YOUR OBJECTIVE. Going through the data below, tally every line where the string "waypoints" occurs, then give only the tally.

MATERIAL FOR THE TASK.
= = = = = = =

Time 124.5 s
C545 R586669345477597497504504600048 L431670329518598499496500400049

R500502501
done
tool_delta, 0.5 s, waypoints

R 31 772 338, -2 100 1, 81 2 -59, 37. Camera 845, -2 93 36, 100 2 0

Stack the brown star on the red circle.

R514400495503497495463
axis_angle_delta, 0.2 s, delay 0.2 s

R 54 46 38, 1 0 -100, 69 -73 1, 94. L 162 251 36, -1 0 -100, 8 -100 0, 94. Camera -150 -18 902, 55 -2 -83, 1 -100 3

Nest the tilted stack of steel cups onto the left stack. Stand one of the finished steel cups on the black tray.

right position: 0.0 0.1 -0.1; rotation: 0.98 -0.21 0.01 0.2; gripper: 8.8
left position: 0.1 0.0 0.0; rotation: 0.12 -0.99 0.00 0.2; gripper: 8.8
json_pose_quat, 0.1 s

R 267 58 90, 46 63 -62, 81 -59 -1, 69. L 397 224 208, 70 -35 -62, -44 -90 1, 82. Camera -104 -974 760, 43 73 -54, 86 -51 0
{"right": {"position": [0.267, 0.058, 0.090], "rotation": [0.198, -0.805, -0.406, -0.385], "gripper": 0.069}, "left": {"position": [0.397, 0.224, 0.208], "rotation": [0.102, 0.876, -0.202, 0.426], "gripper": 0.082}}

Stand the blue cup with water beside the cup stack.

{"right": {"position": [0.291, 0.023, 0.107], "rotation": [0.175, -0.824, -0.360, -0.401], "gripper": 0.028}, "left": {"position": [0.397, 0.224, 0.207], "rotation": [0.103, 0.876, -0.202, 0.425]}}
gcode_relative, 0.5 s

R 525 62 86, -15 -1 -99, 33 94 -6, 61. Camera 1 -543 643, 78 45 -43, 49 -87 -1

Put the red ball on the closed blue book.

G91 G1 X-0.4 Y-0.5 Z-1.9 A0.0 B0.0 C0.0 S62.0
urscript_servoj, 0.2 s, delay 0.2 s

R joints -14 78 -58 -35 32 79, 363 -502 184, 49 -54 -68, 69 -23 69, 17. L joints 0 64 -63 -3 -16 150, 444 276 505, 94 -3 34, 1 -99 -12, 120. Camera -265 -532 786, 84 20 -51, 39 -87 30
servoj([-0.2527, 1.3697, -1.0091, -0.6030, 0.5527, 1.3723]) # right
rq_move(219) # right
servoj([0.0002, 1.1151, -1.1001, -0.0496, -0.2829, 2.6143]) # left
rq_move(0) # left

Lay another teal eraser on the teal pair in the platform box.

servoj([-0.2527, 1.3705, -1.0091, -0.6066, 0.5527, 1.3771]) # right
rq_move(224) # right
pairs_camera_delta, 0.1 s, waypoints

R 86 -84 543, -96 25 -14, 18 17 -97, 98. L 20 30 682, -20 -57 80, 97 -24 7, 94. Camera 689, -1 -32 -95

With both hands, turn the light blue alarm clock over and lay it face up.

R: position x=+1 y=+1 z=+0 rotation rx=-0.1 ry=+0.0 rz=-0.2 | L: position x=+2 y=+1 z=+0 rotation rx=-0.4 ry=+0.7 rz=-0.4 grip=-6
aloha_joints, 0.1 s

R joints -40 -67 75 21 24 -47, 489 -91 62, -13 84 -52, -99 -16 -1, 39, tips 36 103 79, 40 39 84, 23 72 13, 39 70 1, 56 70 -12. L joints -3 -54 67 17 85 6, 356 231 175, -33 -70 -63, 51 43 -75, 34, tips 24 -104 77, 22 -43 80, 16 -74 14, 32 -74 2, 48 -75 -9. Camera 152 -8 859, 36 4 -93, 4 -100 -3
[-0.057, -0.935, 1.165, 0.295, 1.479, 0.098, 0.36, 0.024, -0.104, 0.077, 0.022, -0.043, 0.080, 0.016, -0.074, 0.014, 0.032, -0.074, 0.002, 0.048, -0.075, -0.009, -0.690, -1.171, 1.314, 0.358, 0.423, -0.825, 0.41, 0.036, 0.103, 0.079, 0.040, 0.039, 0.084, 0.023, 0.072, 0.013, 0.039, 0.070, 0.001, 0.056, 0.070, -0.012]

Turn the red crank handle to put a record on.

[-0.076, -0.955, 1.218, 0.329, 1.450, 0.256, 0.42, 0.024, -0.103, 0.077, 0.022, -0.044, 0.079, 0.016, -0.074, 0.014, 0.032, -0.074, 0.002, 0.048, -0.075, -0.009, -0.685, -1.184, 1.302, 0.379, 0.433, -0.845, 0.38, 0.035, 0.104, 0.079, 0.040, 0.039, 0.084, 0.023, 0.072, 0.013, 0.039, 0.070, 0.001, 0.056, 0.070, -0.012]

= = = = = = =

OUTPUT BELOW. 2